A Dead Duck? The Future of Confessional Theological Education

A board member from Claremont School of Theology was recently quoted as claiming that, “The confessional seminary is a dead duck.”  The quote was reported in an article written by Mark Tooley for The American Spectator on the recent and controversial announcement by Claremont that they intend to begin participating in an effort to train Jewish and Muslim clerics.  The statement from the unnamed board member should cause anyone with knowledge of current theological education in the United States to raise a quizzical eyebrow.  A dead duck?  A quick glance at the current enrollment stats of theological schools will reveal that this statement is, at best, an embarrassing display of ignorance and, at worst, a ridiculous refusal to pay attention to the actual evidence.

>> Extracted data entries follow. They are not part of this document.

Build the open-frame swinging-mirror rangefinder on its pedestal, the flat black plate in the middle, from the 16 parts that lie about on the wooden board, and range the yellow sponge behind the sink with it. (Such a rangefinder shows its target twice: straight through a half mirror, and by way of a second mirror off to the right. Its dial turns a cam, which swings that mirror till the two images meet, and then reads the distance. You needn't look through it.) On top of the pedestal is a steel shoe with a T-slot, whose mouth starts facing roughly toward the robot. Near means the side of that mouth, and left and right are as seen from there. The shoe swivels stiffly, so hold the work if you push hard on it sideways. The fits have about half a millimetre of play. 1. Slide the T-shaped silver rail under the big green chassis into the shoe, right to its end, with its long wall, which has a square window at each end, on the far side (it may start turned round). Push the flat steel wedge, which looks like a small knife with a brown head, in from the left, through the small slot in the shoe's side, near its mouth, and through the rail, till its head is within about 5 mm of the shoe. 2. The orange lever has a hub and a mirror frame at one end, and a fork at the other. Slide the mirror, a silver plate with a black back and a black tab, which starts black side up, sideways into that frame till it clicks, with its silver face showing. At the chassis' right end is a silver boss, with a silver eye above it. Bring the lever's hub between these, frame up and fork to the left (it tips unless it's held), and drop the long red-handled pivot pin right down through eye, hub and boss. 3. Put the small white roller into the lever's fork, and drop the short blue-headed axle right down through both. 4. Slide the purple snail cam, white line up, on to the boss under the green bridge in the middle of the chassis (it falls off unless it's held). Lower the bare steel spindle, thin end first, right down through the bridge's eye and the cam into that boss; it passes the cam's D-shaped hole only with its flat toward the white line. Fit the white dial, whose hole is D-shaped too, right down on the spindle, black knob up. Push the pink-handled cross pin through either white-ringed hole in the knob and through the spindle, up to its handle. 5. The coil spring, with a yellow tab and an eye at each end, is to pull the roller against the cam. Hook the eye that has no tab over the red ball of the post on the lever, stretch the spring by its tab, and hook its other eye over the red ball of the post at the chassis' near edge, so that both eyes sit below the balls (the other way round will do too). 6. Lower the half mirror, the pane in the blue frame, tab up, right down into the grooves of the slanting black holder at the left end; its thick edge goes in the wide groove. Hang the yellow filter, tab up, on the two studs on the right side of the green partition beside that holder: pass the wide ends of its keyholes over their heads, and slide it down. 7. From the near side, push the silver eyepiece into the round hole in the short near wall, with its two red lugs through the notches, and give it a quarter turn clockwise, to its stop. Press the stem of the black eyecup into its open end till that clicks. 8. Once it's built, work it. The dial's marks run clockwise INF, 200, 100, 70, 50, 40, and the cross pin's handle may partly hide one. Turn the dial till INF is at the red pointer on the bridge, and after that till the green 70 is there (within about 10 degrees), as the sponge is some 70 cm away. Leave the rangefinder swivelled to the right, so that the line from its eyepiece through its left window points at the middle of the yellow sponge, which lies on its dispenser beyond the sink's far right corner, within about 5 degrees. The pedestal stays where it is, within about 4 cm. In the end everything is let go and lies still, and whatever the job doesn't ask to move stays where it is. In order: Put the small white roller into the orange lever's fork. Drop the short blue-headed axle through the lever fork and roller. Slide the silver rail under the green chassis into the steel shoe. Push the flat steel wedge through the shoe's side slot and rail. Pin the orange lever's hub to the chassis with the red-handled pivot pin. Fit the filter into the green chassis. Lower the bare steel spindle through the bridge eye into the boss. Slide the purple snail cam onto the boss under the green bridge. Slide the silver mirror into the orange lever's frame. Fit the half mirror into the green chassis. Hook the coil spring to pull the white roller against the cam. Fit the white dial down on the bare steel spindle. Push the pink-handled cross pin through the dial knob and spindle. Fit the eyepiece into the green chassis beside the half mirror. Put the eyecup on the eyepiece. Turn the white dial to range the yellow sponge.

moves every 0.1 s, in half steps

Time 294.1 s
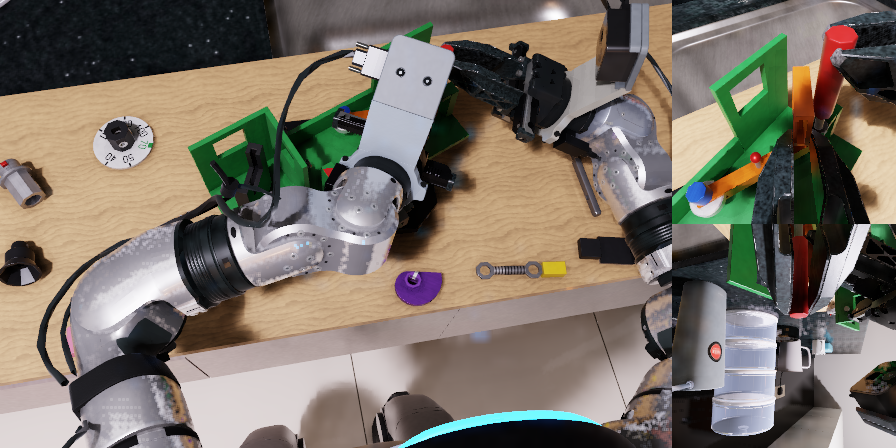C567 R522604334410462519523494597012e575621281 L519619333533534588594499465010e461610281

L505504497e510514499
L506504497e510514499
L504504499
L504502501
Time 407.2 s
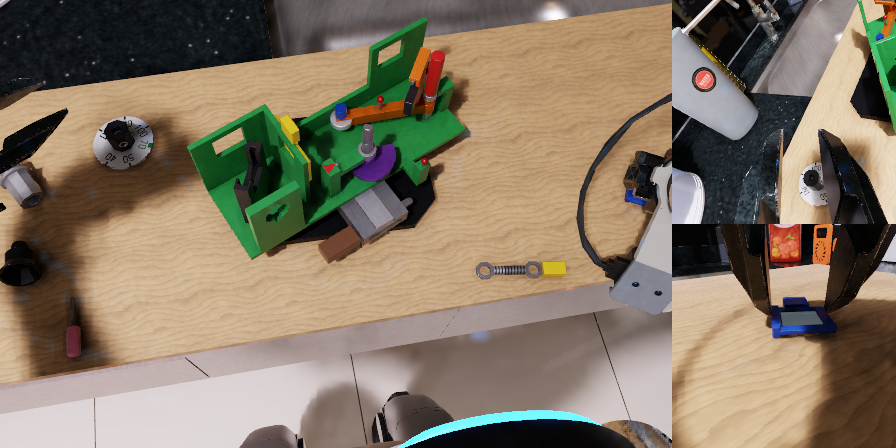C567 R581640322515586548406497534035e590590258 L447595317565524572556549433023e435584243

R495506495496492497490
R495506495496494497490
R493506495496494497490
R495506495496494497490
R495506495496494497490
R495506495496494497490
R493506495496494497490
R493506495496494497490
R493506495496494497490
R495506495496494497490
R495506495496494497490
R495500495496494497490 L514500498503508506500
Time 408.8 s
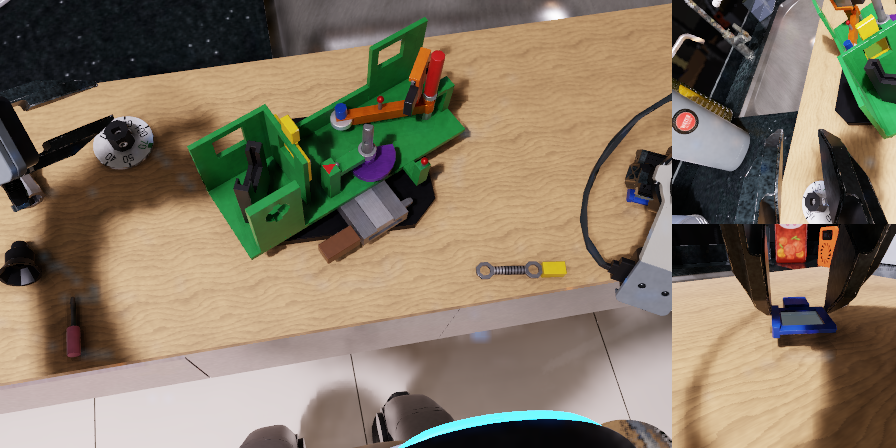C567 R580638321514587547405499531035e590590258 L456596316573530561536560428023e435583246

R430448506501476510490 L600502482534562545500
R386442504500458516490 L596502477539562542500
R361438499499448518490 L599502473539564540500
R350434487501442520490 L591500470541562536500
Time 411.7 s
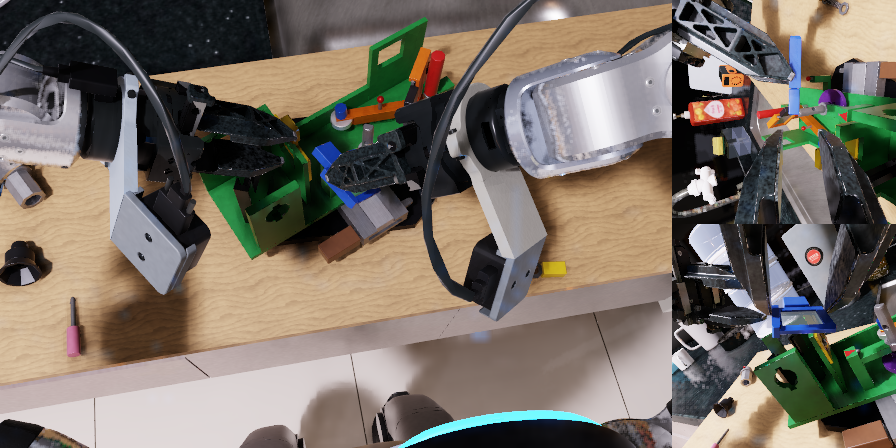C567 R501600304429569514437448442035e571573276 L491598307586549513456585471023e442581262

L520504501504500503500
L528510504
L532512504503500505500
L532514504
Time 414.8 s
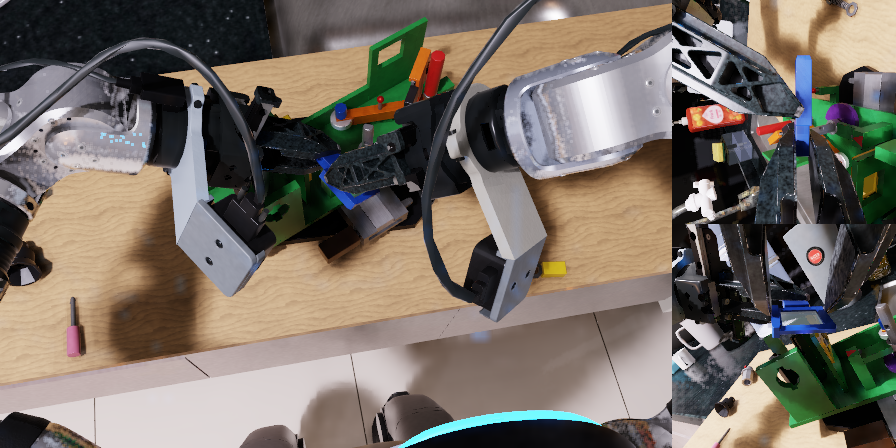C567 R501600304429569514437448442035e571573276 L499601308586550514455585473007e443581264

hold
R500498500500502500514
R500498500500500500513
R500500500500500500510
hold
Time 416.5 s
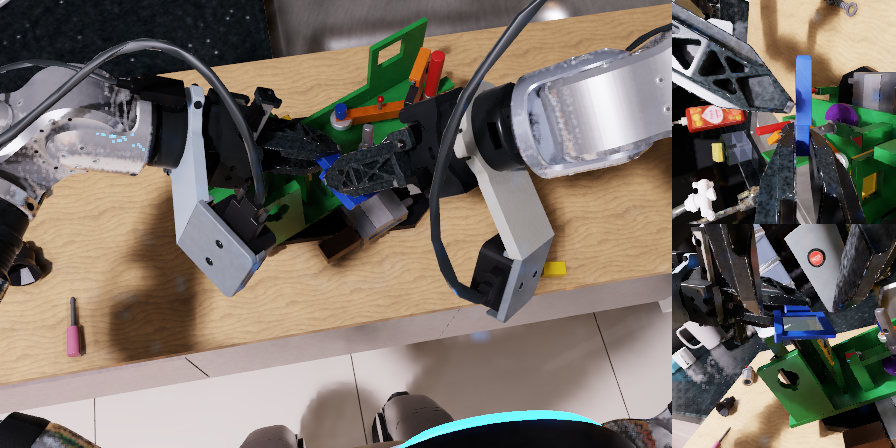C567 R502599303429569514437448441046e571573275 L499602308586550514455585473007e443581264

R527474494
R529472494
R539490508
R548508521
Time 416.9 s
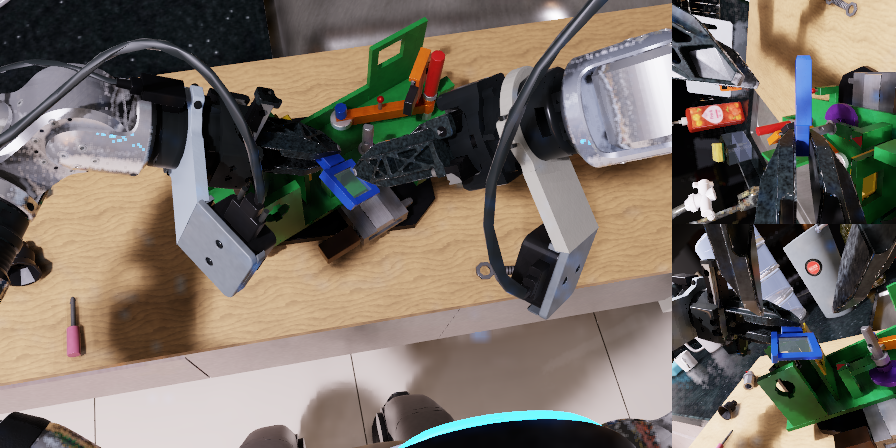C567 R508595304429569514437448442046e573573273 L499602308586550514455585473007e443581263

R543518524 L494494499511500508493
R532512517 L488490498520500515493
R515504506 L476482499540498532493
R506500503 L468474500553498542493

The Association of Theological Schools (ATS) publishes enrollment figures in their Annual Data Tables.  The following information is taken from Table 2.15 of the 2009-10 document.  Numbers in parentheses following the names of each school are the total headcount of the institution as reported by ATS. 
The largest seminary in the United States is Fuller Theological Seminary (4,038).  While Fuller maintains a statement of faith that is distinctly Christian and confessional, it has gained a reputation for moving away from its evangelical roots.  The second and third largest schools are, respectively, Southwestern (2,591) and Southern (2,585) Baptist Theological Seminaries.  Both of these institutions would be considered some of the most stringently confessional, conservative, and evangelical seminaries in United States, if not the world.  Indeed, in 2005, Southern reported the need for more class hours due to high levels of increased enrollment.  The fourth and fifth largest schools are Dallas (1974) and Gordon-Conwell (1892) Theological Seminaries, both well-known for evangelical and confessional stances.  Rounding out the top eight are New Orleans Baptist (1665) Southeastern Baptist (1643) and Asbury Theological Seminary (1571).  All of the top eight seminaries can be considered confessional and together represent an enrollment of almost 18,000 students.

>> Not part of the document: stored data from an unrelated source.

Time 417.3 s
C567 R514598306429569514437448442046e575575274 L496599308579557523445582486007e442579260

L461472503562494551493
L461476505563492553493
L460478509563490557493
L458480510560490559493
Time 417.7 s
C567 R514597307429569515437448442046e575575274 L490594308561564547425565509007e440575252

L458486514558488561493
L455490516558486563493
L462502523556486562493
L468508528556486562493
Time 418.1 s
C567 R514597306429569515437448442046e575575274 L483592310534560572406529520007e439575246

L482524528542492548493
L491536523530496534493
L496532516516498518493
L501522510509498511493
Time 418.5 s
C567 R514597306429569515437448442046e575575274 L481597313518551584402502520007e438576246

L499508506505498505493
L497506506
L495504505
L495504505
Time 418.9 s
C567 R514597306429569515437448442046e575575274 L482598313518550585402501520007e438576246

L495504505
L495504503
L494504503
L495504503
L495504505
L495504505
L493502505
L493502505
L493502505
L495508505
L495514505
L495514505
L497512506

These numbers should be kept firmly in mind when considering the statement by the Claremont board member that confessional theological education is a dead duck.  ATS reported an enrollment of 353 students at Claremont in the fall of 2009.  Claremont has less than 9% of the enrollment of Fuller, the largest seminary, and less than a quarter of the enrollment of Asbury, which is at the bottom of the top-eight list. 

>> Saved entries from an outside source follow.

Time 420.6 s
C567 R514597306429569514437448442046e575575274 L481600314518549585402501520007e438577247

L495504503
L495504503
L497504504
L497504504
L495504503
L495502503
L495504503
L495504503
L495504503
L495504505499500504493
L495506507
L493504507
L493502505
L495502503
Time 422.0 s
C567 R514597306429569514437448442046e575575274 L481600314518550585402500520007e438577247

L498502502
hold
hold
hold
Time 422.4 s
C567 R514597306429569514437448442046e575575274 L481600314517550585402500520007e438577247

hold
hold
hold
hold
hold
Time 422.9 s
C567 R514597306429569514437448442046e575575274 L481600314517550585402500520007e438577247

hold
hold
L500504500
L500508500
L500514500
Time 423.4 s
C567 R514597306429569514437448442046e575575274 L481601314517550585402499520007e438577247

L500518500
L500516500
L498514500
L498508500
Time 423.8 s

The numbers clearly show that confessional seminaries dominate the theological education market.  It would seem that this outspoken Claremont board member, if he has looked at the data, has forgotten to open his eyes.  If he is not familiar with these numbers, it means that he has oversight responsibility for an institution in a field of which he has absolutely inferior knowledge.  Claremont should be embarrassed by such an uninformed and ridiculous statement coming from one of its representatives.  The confessional seminaries are hardly dead ducks.  In reality, they have more students than the more theologically liberal institutions.  Most, if not all, of the schools in the top-eight list have numerous extension sites in order to meet the rising demand for confessional and evangelical theological education.  Indeed, one is led to wonder if Claremont is reaching out to other religions precisely because they are having a hard time attracting Christians to study there.  When the data is considered, despite the silly claims of this board member, confessional theological education is alive, well, and growing.